Patients with 45,X/46,XY mosaicism were selected from the Belgian Registry for Growth and Puberty problems and via the multidisciplinary clinic for disorders of sexual development.

Patients

Eighteen patients were included: 8 raised as females (F) and 10 as males (M).

Intervention

Complete cardiac examination with blood pressure measurement, ECG, echocardiography and MRI.

Main Outcome Measurement

Cardiac parameters were registered for both groups. In a second phase, clinical features and external masculinisation score (EMS) were retrospectively collected from the medical files.

Results

A structural heart defect was diagnosed before inclusion in 1 F with coarctation and 1 M with spontaneously closed VSD. A bicuspid aortic valve was found in 8 (3 F, 5 M). Dilation of the ascending aorta was present in 4 M and was severe in 2 young boys. QTc was prolonged in 3 F and 2 M.

Conclusion

Males with 45,X/46,XY mosaicism have similar cardiovascular pathology as 45,X/46,XY females. Dilation of the ascending aorta can be important, also in males. We advise cardiac screening and life-long monitoring in all males with 45,X/46,XY mosaicism according to the existing guidelines for Turner syndrome.

Introduction

Turner syndrome (TS) is a genetic disorder, occurring in approximately 50 per 100 000 live born girls [1]. Monosomy X is present in about 50% of the cases. The remaining have a mosaic karyotype, consisting of a 45,X cell line in combination with at least one of the following : 46,XX (or variants), 47,XXX (or variants), or a whole or partial Y chromosome [1], [2]. Cardinal features of TS include reduced final height and gonadal failure. Diabetes, hypothyroidism, hearing disorders, scoliosis, renal abnormalities and neurocognitive disorders are frequently associated pathologies [3]. Compared to the normal population, morbidity and mortality are high, circulatory disease accounting for the greatest excess mortality [4][6]. Structural heart defects are found in one fourth to half of the Turner patients and involve mainly the left side of the heart. Bicuspid aortic valve, coarctation aortae and dilation of the ascending aorta are the most common [3], [7][9]. Hypertension occurs in about half of the patients [10], [11]. Current guidelines advocate systematic and repeated cardiac screening in all Turner patients [12].

In about 6% of TS girls, 45,X/46,XY mosaicism is documented [13]. On the other hand, sex chromosome mosaicism (45,X/46,XY and variants) is sometimes diagnosed in apparently normal males presenting at infertility clinics, in boys consulting for short stature or in neonates born with genital ambiguity [14], [15]. Some male patients show stigmata typically associated with TS, e.g. short stature, renal pathology and coarctation [15]. To our knowledge, no data exist on the frequency and nature of cardiovascular pathology in males with 45,X/46,XY.

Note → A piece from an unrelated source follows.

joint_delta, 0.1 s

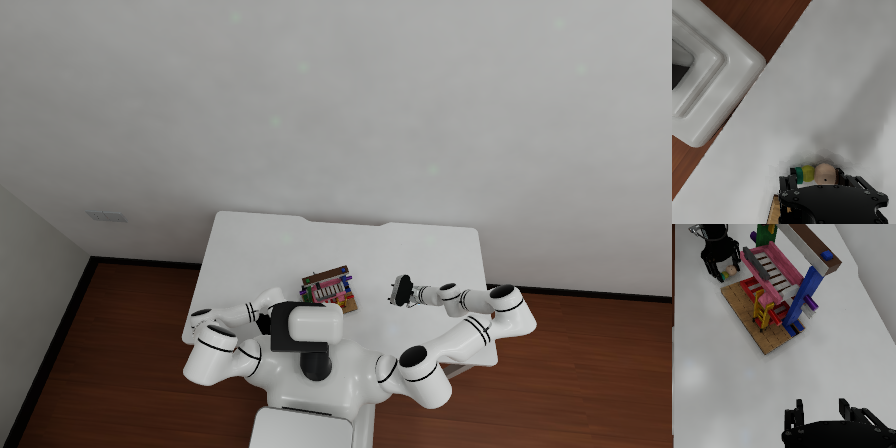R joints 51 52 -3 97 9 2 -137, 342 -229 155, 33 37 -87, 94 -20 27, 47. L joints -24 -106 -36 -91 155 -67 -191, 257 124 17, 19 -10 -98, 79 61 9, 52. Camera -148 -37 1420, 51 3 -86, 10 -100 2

The present study was undertaken to investigate cardiovascular abnormalities in 45,X/46,XY males and to compare them with 45,X/46,XY girls with TS. In view of the description of some (fatal) cases of aortic dilation in males with 45,X/46,XY mixed gonadal dysgenesis [16], this information is highly relevant, taking into account that current guidelines on regular cardiac follow-up exclusively implicate girls with TS. If similar cardiovascular pathology is encountered in 45,X/46,XY boys and girls alike, consequent adjustment of these guidelines is mandatory.

Patients and Methods

Study Population

We identified patients with 45,X/46,XY mosaicism from the Belgian Registry for Growth and Puberty problems. Four Belgian university centres agreed to let their patients take part in a single-centre cardiovascular study. The study protocol was approved by the ethical committee of Ghent University Hospital and additionally by the ethical committee of each participating centre. From the 34 identified patients, 11 accepted to participate in the study protocol. Seven additional patients were included via the multidisciplinary clinic for disorders of sexual development of the Ghent University Hospital. All patients and/or their parents gave written informed consent.

All investigations were performed in one day at Ghent University Hospital from May 2009 to November 2011. Clinical cardiac examination was performed by one experienced paediatric cardiologist (KDG). Height and weight were measured and used to calculate body surface aera (BSA) according to the Haycock’s formula [17].

Blood pressure was taken at the 4 limbs, with the patient at rest and in a supine position (Datascope, Accutorr Plus, USA). In children and adolescents, blood pressure was considered borderline if ≥p95 and high if ≥p97 for age and height [18]. In adults, hypertension was defined as a systolic pressure ≥130 mmHg and/or a diastolic pressure ≥85 mm Hg.

A standard 12 leads ECG (GE Healthcare, Marquette Mac5000, USA) was recorded and analysed by one single observer (KDG). Conform the international guidelines, QTc was manually calculated in at least 3 consecutive heartbeats, based on Bazett’s formula. QTc was considered prolonged if >450 ms [19].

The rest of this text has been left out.